For many, Ohtani is the antidote.
PART OF AN EVOLUTION
He does things that modern players don’t do. He’s a throwback thrower who can hit and play in the field. Many call him the best player in the major leagues. If that’s the case, then he’s better than Americans – including Latin Americans – at what they consider their own game.
He is the culmination – at least until now – of an evolution in Japanese baseball that began when the game was introduced to the country in 1872 by an American professor. And his fame now exceeds that of players like Ichiro Suzuki and Hideo Nomo, who came before him.
One of them could hit very well. One could pitch in the same way. But Ohtani? He does both, and with more power – on the mound and at bat – than either Ichiro or Nomo.
“I suppose Japan’s idolization of Ohtani reflects its own inferiority complex to baseball’s homeland, the US,” said Koichi Nakano, who teaches politics and culture in Tokyo at Sophia University.
“Baseball is so important here, but it has long been said that Japanese baseball, called yakyu, is different from ‘real’ baseball in America. Books have been written and published on this subject,” Nakano said. “So whenever there’s a Japanese ‘export’ that’s been hugely successful in MLB, the Japanese are enthralled.”
Waiting to see Ohtani play again in Japan is also fueling excitement around him – and selling out at the Tokyo Dome.
It had been nearly 2,000 days since Ohtani played his last inning in Japan on October 9, 2017 for the Nippon Ham-Fighters before heading to California. That performance drought ended on Monday in an exhibition game when Ohtani hit a pair of three-run homers off the Hanshin Tigers.
Keiichiro Shiotsuka, a businessman waiting outside the stadium, called Ohtani “a treasure of Japan.”
“I don’t know if a player like him will ever exist in the future, so I’m glad he’s playing in Japan now,” he said.
TALENT AND CHARACTER
On top of all the talent, Ohtani has an excellent reputation. No scandals. No tabloid stories about his social life. He is overflowing with $20 million in endorsements, more than any other major player. And he could sign the biggest contract in baseball history — the $500 million number has kicked around — if he becomes a free agent after this season.

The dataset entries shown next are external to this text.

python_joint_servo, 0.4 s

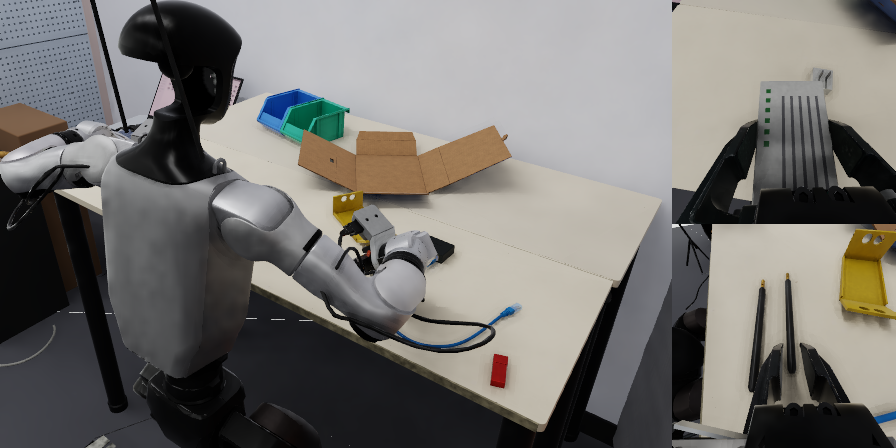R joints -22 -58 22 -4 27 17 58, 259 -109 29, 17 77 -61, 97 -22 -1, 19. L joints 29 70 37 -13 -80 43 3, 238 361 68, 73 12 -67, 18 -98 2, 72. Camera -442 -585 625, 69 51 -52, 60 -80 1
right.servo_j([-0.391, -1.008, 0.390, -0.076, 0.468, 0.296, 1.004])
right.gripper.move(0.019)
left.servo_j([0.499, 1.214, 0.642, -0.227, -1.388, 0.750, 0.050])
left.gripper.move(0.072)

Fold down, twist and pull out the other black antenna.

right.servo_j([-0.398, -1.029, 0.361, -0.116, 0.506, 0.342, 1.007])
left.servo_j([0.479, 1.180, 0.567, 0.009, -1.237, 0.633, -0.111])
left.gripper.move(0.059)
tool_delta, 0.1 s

“He’s very authentic,” said Masako Yamamoto, who lined up outside the Tokyo Dome with her 12-year-old son Shutaro and other family members. Opposite her was a pulsating billboard flashing Ohtani’s image.

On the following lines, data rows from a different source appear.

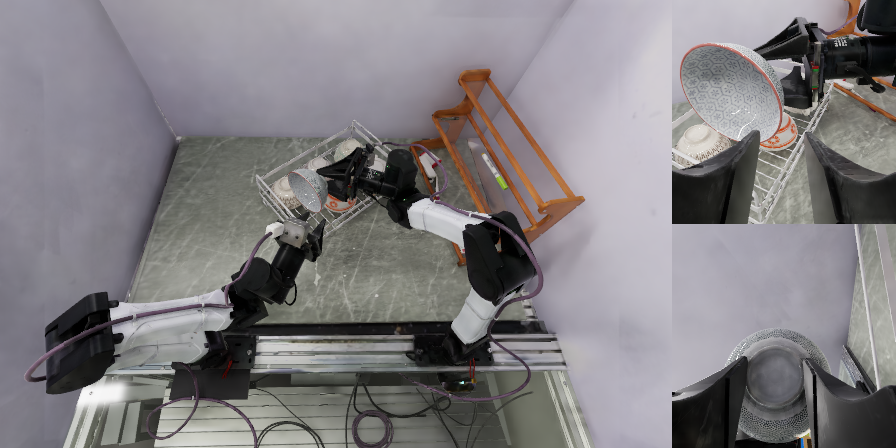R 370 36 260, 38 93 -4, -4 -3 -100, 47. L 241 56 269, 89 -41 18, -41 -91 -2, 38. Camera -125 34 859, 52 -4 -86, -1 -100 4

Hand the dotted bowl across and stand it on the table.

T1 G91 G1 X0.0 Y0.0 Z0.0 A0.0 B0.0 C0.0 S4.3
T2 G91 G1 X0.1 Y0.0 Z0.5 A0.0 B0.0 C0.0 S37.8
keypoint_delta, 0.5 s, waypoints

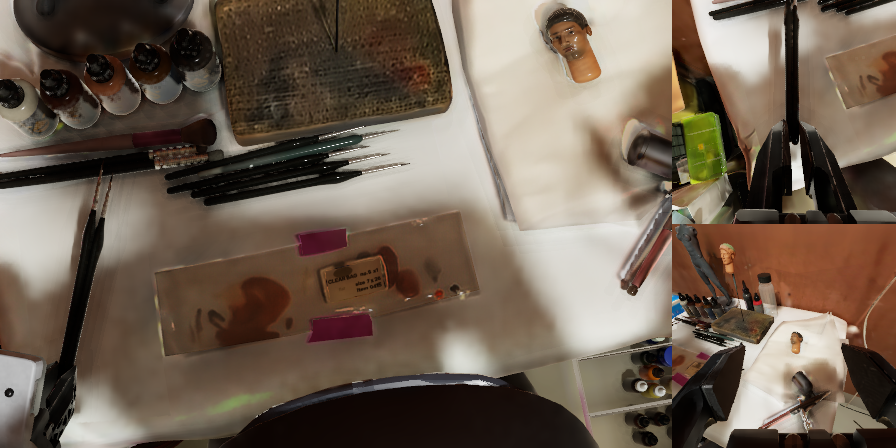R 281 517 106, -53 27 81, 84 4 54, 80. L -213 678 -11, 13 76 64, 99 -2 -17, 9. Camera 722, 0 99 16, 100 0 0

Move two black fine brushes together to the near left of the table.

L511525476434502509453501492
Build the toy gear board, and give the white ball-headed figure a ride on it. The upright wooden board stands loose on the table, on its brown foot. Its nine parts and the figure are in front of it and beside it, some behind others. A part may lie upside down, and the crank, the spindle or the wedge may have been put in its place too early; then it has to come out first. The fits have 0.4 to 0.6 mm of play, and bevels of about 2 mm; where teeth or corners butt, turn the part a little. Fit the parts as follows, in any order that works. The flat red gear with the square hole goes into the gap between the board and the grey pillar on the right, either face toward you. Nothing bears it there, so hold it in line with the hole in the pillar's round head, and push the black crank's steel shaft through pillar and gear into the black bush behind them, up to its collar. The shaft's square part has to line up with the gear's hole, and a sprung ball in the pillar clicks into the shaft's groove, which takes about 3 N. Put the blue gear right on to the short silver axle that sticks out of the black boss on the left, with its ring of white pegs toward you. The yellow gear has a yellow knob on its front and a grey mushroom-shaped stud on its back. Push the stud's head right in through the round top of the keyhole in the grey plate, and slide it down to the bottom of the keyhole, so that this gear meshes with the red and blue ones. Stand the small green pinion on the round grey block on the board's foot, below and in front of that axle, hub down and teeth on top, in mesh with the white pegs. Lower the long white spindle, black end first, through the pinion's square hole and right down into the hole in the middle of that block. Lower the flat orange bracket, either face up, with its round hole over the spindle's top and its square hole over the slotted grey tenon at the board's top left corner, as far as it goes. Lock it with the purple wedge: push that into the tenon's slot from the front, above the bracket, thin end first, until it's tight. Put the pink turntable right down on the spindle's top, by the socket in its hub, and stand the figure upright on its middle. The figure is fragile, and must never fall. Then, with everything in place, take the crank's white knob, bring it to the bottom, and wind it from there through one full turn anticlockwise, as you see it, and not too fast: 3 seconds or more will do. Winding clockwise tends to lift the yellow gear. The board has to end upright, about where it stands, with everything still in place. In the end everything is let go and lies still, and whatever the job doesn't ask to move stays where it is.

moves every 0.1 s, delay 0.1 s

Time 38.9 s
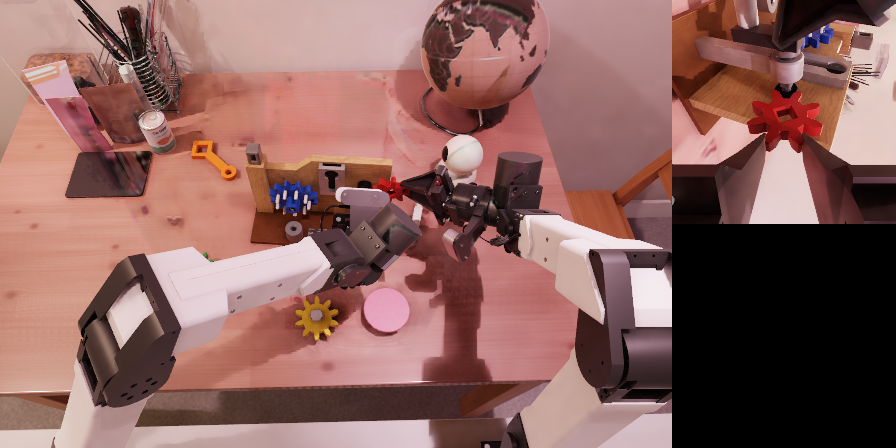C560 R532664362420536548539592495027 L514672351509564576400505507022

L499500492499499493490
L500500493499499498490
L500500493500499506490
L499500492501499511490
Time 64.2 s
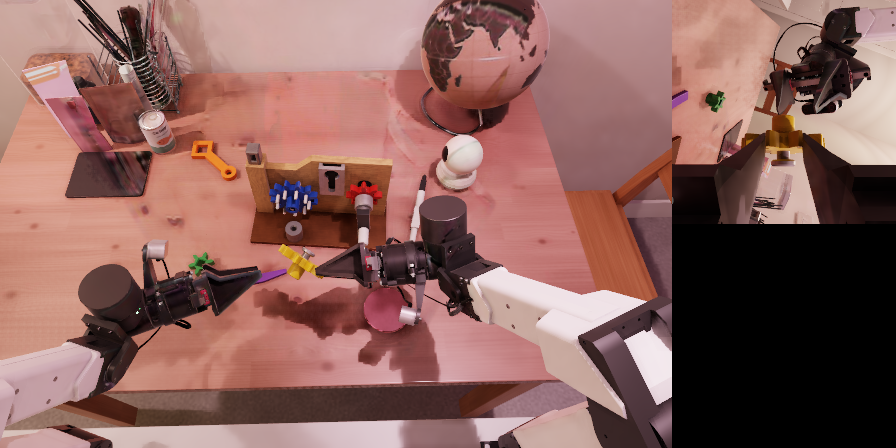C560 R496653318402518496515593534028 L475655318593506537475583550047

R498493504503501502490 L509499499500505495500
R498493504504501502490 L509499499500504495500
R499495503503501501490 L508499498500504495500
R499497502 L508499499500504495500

“As a human being, he’s polite and very charming and good with people,” she said. ‘He’s special. His personality is so even. He seems to create the atmosphere.”
Ohtani came from Japan’s regulation baseball system at Hanamaki Higashi High School in northeastern Japan’s largely rural Iwate Prefecture. Blue Jays pitcher Yusei Kikuchi attended the same high school a few years earlier. The military-like system has its critics, but Ohtani makes it look good.

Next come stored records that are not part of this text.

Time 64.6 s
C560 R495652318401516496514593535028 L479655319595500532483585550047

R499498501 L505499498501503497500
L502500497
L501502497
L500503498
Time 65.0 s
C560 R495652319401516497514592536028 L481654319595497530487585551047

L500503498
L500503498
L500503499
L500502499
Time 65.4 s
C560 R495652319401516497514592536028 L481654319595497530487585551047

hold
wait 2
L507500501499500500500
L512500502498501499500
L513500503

“Ohtani grew up in this Japanese martial arts-inspired training system where you join a baseball team and play year-round,” said Robert Whiting, who has written several books on Japanese baseball and has lived here off and on for 60 years. in an interview last year with The Associated Press.
“Ichiro was probably the best player on the team in his freshman year of high school, but he couldn’t play. He had to do laundry and cook dinner. He would get up in the middle of the night and practice his swing,” Whiting said. ‘Same with Ohtani. He cleaned toilets in high school during his freshman year.
Ohtani is the opposite of Ichiro, who had an edge. The Japanese expression “deru kugi wa utareru'” renders Ichiro: “The nail that sticks up is knocked down.”
In explaining how baseball took root in Japan, Whiting and others have pointed to the importance of an 1896 game in Yokohama between Japanese and Americans. Japan won 29-4 and many of the players came from Samurai families.
The result was front-page news in Japan. The victory is believed to have given Japan confidence as it modernized, emerging from centuries of isolation and showing it could compete with the industrially advanced West.
“Ohtani is the latest of these idols, but he is perhaps even greater than all before him,” said Nakano, the political scientist. He noted that only Ohtani both punches and throws – just like the old-timers used to do, which gives him a unique profile. “It’s ‘Made in Japan’, but now more real than American players.”